Parity-even signals are significant for both massive and massless vector fields.

Parity-odd signals are about one to two orders of magnitude smaller.

Numerical methods are developed to evaluate the correlation functions efficiently.

Abstract

The four-point correlation function of primordial scalar perturbations has parity-even and parity-odd contributions and the parity-odd signal in cosmological observations is opening a novel window to look for new physics in the inflationary epoch. We study the distinct parity-odd and even prediction from the axion inflation model, in which the inflaton couples to a vector field via a Chern-Simons interaction, and the vector field is considered to be either approximately massless ($m_A \ll $ Hubble scale $H$) or very massive ($m_A \sim H $).

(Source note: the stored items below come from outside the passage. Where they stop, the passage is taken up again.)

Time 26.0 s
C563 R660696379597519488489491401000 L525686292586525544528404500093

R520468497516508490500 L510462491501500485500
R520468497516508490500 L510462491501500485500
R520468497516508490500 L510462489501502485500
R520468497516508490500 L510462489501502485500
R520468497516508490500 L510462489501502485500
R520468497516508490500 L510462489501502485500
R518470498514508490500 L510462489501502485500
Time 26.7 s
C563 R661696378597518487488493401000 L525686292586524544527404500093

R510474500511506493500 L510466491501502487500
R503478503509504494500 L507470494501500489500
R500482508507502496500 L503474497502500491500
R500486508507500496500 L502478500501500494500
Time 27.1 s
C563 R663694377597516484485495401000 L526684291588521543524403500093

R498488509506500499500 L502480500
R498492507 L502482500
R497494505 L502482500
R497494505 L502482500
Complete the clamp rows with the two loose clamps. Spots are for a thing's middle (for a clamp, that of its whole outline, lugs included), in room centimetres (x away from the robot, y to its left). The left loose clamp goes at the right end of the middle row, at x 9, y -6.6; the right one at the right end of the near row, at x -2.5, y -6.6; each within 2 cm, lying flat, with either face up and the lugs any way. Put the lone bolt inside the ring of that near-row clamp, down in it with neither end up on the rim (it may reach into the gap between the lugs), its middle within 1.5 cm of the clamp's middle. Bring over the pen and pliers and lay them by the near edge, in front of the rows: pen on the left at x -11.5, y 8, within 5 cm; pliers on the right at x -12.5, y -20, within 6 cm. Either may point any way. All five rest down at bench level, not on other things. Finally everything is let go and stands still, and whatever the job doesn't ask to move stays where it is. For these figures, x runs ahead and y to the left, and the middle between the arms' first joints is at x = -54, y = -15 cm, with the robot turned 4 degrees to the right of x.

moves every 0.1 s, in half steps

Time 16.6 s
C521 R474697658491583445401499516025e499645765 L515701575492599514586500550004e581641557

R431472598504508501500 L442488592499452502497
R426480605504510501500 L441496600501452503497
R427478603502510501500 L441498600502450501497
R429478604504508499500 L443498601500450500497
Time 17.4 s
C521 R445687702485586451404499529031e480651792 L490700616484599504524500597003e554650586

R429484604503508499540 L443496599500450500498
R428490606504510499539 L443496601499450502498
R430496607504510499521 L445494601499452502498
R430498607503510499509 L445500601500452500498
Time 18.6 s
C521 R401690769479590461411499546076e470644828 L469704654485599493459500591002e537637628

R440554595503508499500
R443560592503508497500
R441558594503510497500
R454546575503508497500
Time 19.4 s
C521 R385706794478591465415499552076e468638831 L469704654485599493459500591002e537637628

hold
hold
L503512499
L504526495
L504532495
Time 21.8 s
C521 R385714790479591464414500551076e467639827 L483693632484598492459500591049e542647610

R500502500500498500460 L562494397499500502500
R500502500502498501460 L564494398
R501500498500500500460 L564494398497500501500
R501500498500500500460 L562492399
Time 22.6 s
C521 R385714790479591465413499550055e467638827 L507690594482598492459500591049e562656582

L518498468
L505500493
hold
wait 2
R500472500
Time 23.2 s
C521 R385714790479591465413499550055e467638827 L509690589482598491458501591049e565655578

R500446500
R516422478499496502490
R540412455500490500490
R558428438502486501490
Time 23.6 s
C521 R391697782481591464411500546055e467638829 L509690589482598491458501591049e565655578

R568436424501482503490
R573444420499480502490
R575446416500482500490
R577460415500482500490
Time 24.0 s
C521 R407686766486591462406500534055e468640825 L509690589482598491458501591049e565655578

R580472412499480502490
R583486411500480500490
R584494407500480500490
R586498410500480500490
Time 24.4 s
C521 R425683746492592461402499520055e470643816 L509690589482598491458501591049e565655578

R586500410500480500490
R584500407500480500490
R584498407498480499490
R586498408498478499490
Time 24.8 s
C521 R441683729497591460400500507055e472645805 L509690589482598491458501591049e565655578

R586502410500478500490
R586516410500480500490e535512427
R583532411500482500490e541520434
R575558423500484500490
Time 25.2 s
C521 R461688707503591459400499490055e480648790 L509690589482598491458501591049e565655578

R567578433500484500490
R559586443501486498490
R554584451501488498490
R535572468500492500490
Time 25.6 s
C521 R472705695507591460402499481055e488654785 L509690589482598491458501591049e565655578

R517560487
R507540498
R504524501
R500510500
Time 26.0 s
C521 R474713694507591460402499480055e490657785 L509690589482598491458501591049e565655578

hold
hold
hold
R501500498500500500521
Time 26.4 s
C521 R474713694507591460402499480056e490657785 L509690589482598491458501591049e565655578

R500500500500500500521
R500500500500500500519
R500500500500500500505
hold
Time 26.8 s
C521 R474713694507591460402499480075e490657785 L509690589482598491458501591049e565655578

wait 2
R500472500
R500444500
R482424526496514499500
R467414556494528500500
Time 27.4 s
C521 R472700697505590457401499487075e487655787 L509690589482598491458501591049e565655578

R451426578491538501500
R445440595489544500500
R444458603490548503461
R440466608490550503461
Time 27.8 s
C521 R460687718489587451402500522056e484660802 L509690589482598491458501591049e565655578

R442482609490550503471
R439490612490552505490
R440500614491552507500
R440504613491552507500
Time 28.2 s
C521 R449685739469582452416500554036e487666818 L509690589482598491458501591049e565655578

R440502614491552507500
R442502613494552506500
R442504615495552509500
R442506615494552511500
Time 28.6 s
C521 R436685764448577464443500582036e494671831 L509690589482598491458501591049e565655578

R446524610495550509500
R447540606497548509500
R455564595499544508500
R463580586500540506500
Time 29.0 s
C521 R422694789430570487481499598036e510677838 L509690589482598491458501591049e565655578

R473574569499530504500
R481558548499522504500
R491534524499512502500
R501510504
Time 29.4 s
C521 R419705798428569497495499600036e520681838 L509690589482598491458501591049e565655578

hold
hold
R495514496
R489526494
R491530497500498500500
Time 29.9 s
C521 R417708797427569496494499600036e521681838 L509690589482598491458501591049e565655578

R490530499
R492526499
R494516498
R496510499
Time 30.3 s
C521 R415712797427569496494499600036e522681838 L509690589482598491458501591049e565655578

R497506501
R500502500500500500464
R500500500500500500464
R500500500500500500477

The parity-odd signal arises due to one transverse mode of the vector field being predominantly produced during inflation. We adopt the in-in formalism to evaluate the correlation functions. Considering the vector field mode function to be dominated by its real part up to a constant phase, we simplify the formulas for numerical computations. The numerical studies show that the massive and massless vector fields give significant parity-even signals, while the parity-odd contribution is about one to two orders of magnitude smaller.